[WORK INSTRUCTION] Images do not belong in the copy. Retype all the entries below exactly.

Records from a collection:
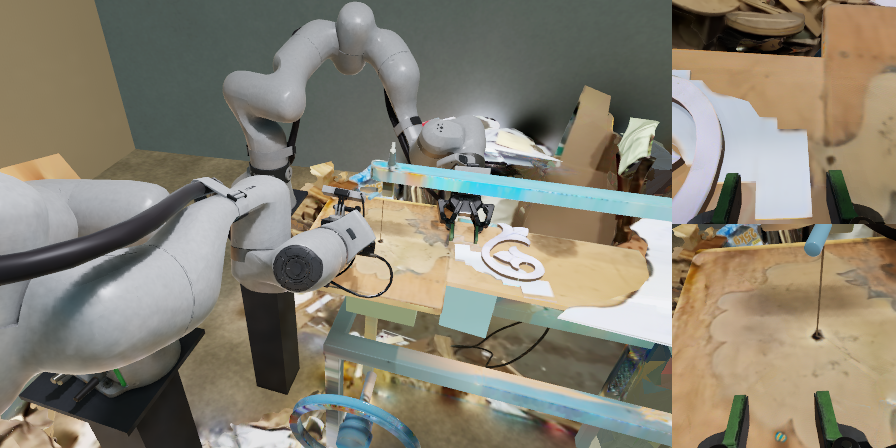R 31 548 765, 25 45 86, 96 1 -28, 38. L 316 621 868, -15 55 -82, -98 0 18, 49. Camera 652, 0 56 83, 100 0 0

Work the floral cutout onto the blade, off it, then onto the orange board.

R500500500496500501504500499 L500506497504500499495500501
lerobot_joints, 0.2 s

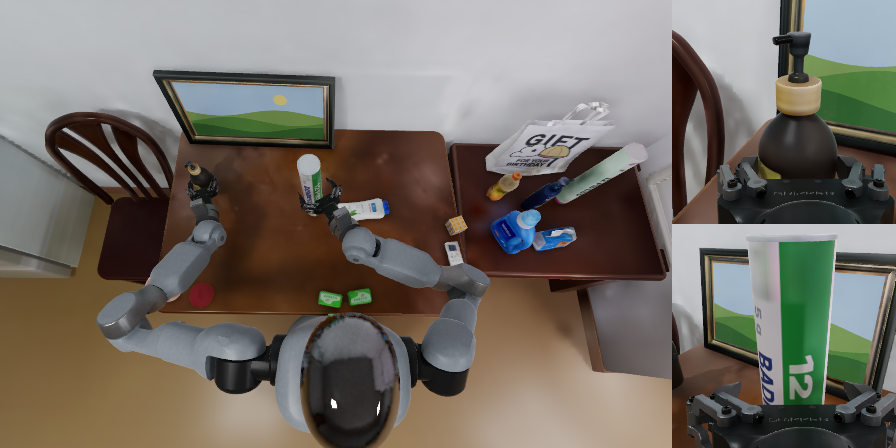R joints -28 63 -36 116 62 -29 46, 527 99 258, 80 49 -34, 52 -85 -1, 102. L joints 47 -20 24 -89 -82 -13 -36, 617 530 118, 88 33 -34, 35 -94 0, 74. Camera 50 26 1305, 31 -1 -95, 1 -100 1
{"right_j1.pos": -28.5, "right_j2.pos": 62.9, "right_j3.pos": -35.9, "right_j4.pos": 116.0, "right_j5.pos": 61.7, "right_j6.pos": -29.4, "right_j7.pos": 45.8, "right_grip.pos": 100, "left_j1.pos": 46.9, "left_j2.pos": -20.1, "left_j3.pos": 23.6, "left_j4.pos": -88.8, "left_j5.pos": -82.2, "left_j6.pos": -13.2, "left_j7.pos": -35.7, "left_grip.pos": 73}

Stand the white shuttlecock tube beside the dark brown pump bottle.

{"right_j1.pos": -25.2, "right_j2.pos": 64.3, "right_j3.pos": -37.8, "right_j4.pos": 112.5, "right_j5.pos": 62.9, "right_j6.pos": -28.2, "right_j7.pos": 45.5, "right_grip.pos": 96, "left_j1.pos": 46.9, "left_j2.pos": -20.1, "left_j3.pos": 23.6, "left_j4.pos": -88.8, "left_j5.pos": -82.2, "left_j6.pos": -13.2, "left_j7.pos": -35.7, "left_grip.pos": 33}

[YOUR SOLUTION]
R 31 548 765, 25 45 86, 96 1 -28, 38. L 316 621 868, -15 55 -82, -98 0 18, 49. Camera 652, 0 56 83, 100 0 0

Work the floral cutout onto the blade, off it, then onto the orange board.

R500500500496500501504500499 L500506497504500499495500501
lerobot_joints, 0.2 s

R joints -28 63 -36 116 62 -29 46, 527 99 258, 80 49 -34, 52 -85 -1, 102. L joints 47 -20 24 -89 -82 -13 -36, 617 530 118, 88 33 -34, 35 -94 0, 74. Camera 50 26 1305, 31 -1 -95, 1 -100 1
{"right_j1.pos": -28.5, "right_j2.pos": 62.9, "right_j3.pos": -35.9, "right_j4.pos": 116.0, "right_j5.pos": 61.7, "right_j6.pos": -29.4, "right_j7.pos": 45.8, "right_grip.pos": 100, "left_j1.pos": 46.9, "left_j2.pos": -20.1, "left_j3.pos": 23.6, "left_j4.pos": -88.8, "left_j5.pos": -82.2, "left_j6.pos": -13.2, "left_j7.pos": -35.7, "left_grip.pos": 73}

Stand the white shuttlecock tube beside the dark brown pump bottle.

{"right_j1.pos": -25.2, "right_j2.pos": 64.3, "right_j3.pos": -37.8, "right_j4.pos": 112.5, "right_j5.pos": 62.9, "right_j6.pos": -28.2, "right_j7.pos": 45.5, "right_grip.pos": 96, "left_j1.pos": 46.9, "left_j2.pos": -20.1, "left_j3.pos": 23.6, "left_j4.pos": -88.8, "left_j5.pos": -82.2, "left_j6.pos": -13.2, "left_j7.pos": -35.7, "left_grip.pos": 33}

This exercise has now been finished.